September walked to the bottom of the ladde
r. The crackle of splintering wood filled the room and the door exploded inward. A mob of howling, robed scholars piled into the entrance. They pulled up short at the sight of September standing calmly under the ladder.
A few carried knives this time, probably appropriated from the monastery kitchens. The Brothers were fast losing their intellectual detachment. September reached out and touched the fuse to a nearby lamp. He looked at it for a moment, then gently tossed it.
It landed at the feet of the unmoving Brothers. September continued to watch it with interest. The fuse shrank. Then in one motion he turned, leaped, and was halfway up the ladder before someone in the mob unfroze and threw the first club.
Ethan was peering anxiously down through the broken glass. He extended a desperate hand and Hunnar another. Together they yanked hard and Ethan fell backwards. September came out of the opening, tumbled onto the roof, and was followed by a geyser of dust and pulverized stone.
“Quite a banger,” he murmured, feeling his side where a thrown staff had grazed him. “Glad I saved that one for last.”
For the second time that night Ethan found himself running blindly over rooftops, dodging pillars and buttresses, dropping from level to level toward the stairway. Apparently the Brothers were too disorganized, or demoralized, to offer ready pursuit. Or maybe that last bomb had eliminated the sanctimonious Prior and several of his deputies.
At any rate, they met no opposition in their hectic scramble downwards.
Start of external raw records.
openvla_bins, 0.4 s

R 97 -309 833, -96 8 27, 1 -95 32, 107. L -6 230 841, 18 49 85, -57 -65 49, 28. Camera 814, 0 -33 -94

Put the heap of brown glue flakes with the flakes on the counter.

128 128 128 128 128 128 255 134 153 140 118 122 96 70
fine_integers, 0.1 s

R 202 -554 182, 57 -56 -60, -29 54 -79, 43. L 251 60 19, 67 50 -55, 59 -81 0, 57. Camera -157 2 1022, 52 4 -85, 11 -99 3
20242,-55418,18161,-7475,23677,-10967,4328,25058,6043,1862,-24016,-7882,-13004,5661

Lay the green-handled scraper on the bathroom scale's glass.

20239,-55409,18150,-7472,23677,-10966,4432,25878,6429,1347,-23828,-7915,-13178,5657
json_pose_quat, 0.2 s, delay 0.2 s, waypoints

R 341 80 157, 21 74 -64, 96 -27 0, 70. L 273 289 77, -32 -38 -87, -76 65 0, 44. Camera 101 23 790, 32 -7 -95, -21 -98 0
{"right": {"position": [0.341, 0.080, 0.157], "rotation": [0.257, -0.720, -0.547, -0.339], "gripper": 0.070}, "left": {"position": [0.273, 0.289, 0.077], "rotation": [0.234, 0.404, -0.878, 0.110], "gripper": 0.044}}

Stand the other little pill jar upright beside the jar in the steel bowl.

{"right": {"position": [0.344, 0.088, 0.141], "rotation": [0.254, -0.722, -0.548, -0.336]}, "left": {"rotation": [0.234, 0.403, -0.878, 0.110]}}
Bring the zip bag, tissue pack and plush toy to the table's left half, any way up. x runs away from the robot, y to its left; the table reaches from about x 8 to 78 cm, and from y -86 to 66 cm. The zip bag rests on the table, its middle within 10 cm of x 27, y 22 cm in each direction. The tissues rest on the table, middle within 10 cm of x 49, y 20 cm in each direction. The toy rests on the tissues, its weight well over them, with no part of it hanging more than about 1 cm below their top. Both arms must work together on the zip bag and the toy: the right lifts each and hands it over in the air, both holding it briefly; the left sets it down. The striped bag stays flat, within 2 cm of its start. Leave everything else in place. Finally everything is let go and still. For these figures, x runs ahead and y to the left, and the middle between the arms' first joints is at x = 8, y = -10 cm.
They reached the last roof above the stairway without being challenged.
To their left a long black streak extended back into the monastery, a charred wound. The results of Hunnar’s covering blaze set earlier that night. A large band of Brothers stood in front of the burnt entrance, armed with the usual clubs and staves.
They were expecting an attack from the front. Clearly no one had brought them the word about the return of the Dark One’s other servants. Not very military. Hunnar’s soldiers surprised them completely.
There was no pursuit as they started their second dash down the stairway.